UC Berkeley
Where Tibetan highlanders live, the oxygen level is only about 60% of that at sea level. Since every cell in our body needs oxygen to survive, low oxygen levels pose a serious health concern for most people. At such altitudes, people whose ethnic roots trace to low-lying geographic regions are likely to experience nausea, vomiting, dizziness, high blood pressure, and worse — fluid in the lungs and swelling of the brain, which can be life-threatening. Lowlanders who live at high altitudes for long periods of time are likely to develop heart and lung disease. In addition, women from lowland backgrounds have decreased fertility at high altitudes, and the children they do have experience increased rates of infant mortality. For most people, there is a clear fitness cost associated with living at high altitudes.

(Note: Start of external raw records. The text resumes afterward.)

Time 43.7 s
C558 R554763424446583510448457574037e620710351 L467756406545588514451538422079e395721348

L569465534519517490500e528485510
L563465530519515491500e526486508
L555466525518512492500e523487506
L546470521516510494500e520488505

The physiological challenges of living so far above sea level are not trivial, and yet people with roots in these areas are largely able to avoid these problems. Biologists aren’t sure how they do it. When lowlanders travel to high altitudes, their bodies produce more red blood cells, which house the oxygen-carrying protein hemoglobin. However, Tibetans living at high altitudes have red blood cell levels and hemoglobin levels similar to those of lowlanders at sea level — and as a consequence of the low oxygen levels at those altitudes, Tibetans live with 10% less oxygen in their blood than most other people. Lower oxygen levels might seem like a disadvantage, yet highland women have fewer fertility problems than lowlanders living at high altitudes, have better blood flow to the uterus during pregnancy, and deliver heavier, healthier babies.1 For these reasons, biologists are convinced that there is an evolutionary explanation for Tibetans’ success — that over generations of living at high altitudes, natural selection has favored traits that allow Tibetans to survive and reproduce in this extreme environment. But which traits?
When the Beijing Genomics Institute approached the lab in which Emilia worked about a collaboration to investigate that question, she was excited to be part of the team to take a crack at it…
The adaptations that allow Tibetans to function at high altitudes are very different from the acclimatization process that most of us go through when we spend time at those heights. When lowlanders visit Denver, La Paz, or Lhasa, for example, their bodies acclimatize by producing more red blood cells. This change may help compensate for decreased oxygen levels in the short term, allowing breathing and heart rate to return to normal. What is involved is not a genetic change, but phenotypic plasticity, a change to a trait in response to environmental factors. True evolutionary adaptations, on the other hand, involve a change in the genetic makeup of individuals. For all the reasons described on this page, Emilia and her colleagues suspected that the heritable traits possessed by Tibetans represent true evolutionary adaptations.
1Moore, L.G., D. Young, R.E. McCullough, T. Droma, and S. Zamudio. 2001. Tibetan protection from intrauterine grown restriction (IUGR) and reproductive loss at high altitude. American Journal of Human Biology 13:635-644.
Beall, C.M. 2003. High-altitude adaptations. The Lancet 362:14-15.